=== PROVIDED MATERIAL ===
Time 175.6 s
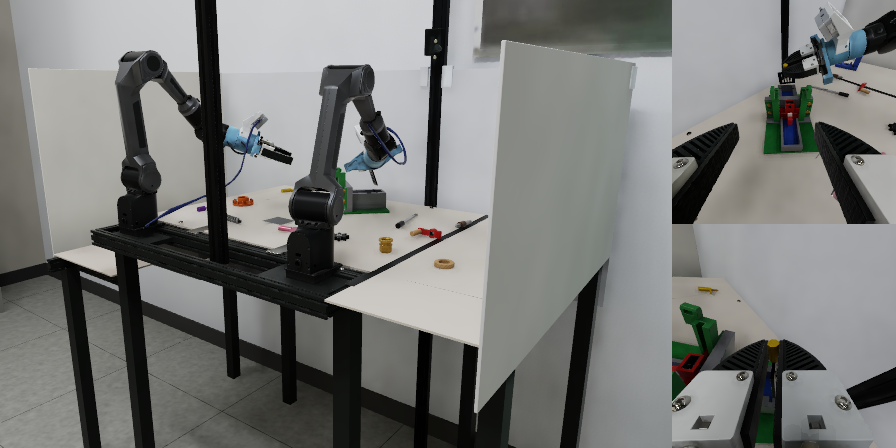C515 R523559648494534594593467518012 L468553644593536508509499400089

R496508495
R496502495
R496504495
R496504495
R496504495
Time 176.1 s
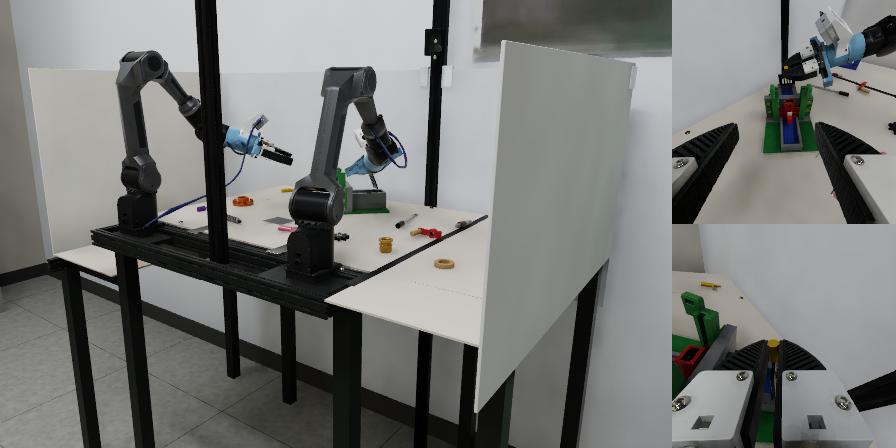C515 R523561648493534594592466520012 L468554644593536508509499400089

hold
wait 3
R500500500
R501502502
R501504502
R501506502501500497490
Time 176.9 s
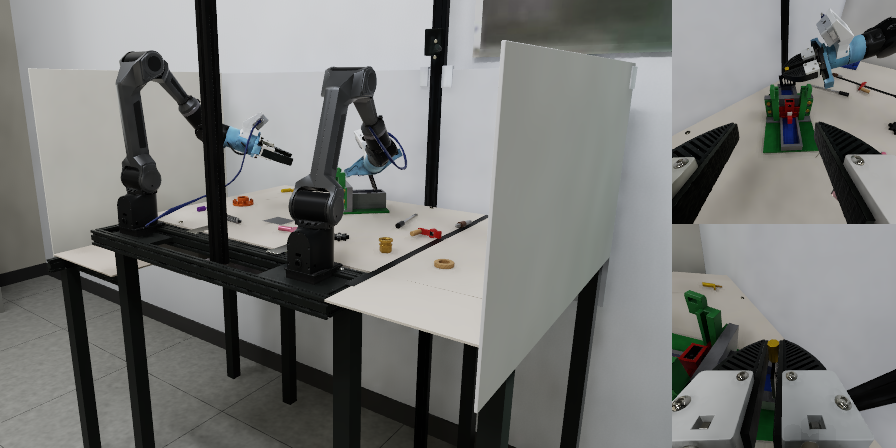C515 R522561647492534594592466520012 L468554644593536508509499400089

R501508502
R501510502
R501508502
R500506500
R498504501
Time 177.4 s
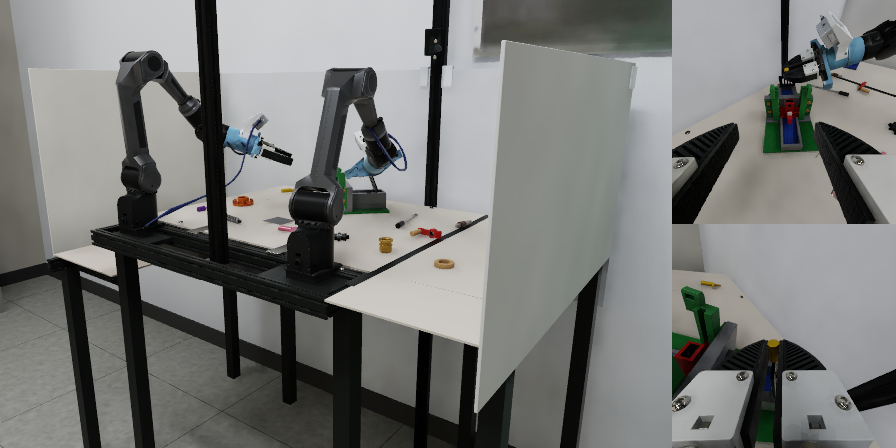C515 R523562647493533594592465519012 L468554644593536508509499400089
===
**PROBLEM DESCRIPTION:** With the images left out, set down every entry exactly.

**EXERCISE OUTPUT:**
Time 175.6 s
C515 R523559648494534594593467518012 L468553644593536508509499400089

R496508495
R496502495
R496504495
R496504495
R496504495
Time 176.1 s
C515 R523561648493534594592466520012 L468554644593536508509499400089

hold
wait 3
R500500500
R501502502
R501504502
R501506502501500497490
Time 176.9 s
C515 R522561647492534594592466520012 L468554644593536508509499400089

R501508502
R501510502
R501508502
R500506500
R498504501
Time 177.4 s
C515 R523562647493533594592465519012 L468554644593536508509499400089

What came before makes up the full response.